I think concerns about debt load should be eased by the fact that we got a steal on the latest ship purchase and charter agreement. The fact that Moody's declared the purchase a positive credit event and gave us an upgrade is not a bad thing. I think GSL is just being strategic as always and making sure they have available cash to take advantage of opportunities.
I guess I just don't see the same risks. We have over 900 million of contracted revenue coming in and that is before the newest ship purchase. With over 7 years left avg on the charters we got plenty of buffer to acquire more ships and pay down some debt. That said the price action here has been brutal and you would think that half our ship just got sunk.

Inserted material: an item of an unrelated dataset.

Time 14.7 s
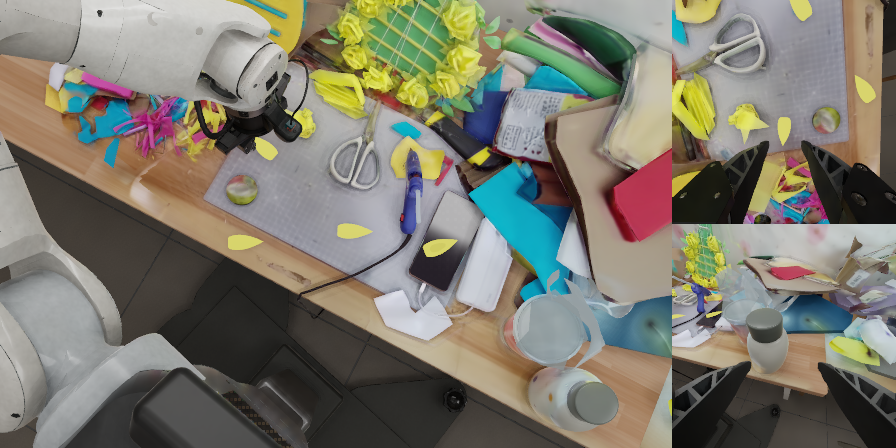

Well, it got awfully close to going under a buck/share. Ah, those were the days when George Soros was bailing out and some of us were grabbing shares for $1.10. How far (little?) we've come since then.
GSL took a dive today just like the rest of the sector. Given the long term nature of its charters, it seems like short-term market fluctuations shouldn't have such a strong impact. That said, I've been trying to put together a valuation based on discounted net income, interest expense and debt repayment, and it looks pretty grim. Unless you make some favorable assumptions regarding replacement charter rates or fleet growth, I have a hard time coming up with residual value from the current fleet after servicing current debt. Has anyone done a similar exercise with better results? For me, the bottom line is that current debt load (and interest expense) is so high, that I don't see GSL having much value left when the useful life of the current vessels has expired. Anyone disagree? If so, how are you calculating value?
RIG, PGN, etc. Looking bleak. Could we see GSL under a buck again? Global recession seems to be a real possibility.
Yeah, bad news for the whole global stock market! Ouch. Not sure I've seen so many companies posting 10+% losses in one day. Shipping got whacked the hardest for sure.
Wow, 630K shares traded today, on top of yesterday's 200K. The the stock price did not jump that much. There must be a big seller out there.
Could the announcement of the new ship have anything to do with it? Seems someone always has access to news before it's news with this one.
Maybe the Ocean Three Alliance between CMA CGM, China Shipping Container Lines and United Arab Shipping has something to do with the recent upswing. I guess it's the alternative to the P3 alliance but with different players. The agreement is pending approval from the U.S. Federal Maritime Commission.
I wonder if it was a political move- return some capital to CMA CGM in exchange for keeping Michael Gross on the board. At any rate, with the new preferreds plus the new bond deal, interest expense is through the roof. Has anyone run numbers on pro forma expected cash flow? Will there be anything left over for common shares after paying the bonds and the preferreds, or are we wholly reliant on accretive acquisitions to get cash flow high enough to pay a dividend?
I didn't know if he meant it that way. More like this is a piece of the puzzle to lead to sustainable dividends in the future. GSL management has always played it safe and smart.
I have mixed feelings about the quote above. I want dividends paid to the common stockholders from earnings, not from capital from a preferred stock IPO.
Before it issued the B series it bought back from institutions the series A at a 20% discount from par. This was not a publicly traded issue, but a private placement. I bought the B series in part management was astute enough to convince the A series owners to settle for less than par. I will probably add to the B seriesshares I already own.
very good question. i have been wondering also.
and ... adding to positions at lower price.
usually, drops in prices of new-issue prefs reflect debt buyers regard for company and ability to service debt longer term. so ... wonderings about sustainable solvency and management quality? any guidance?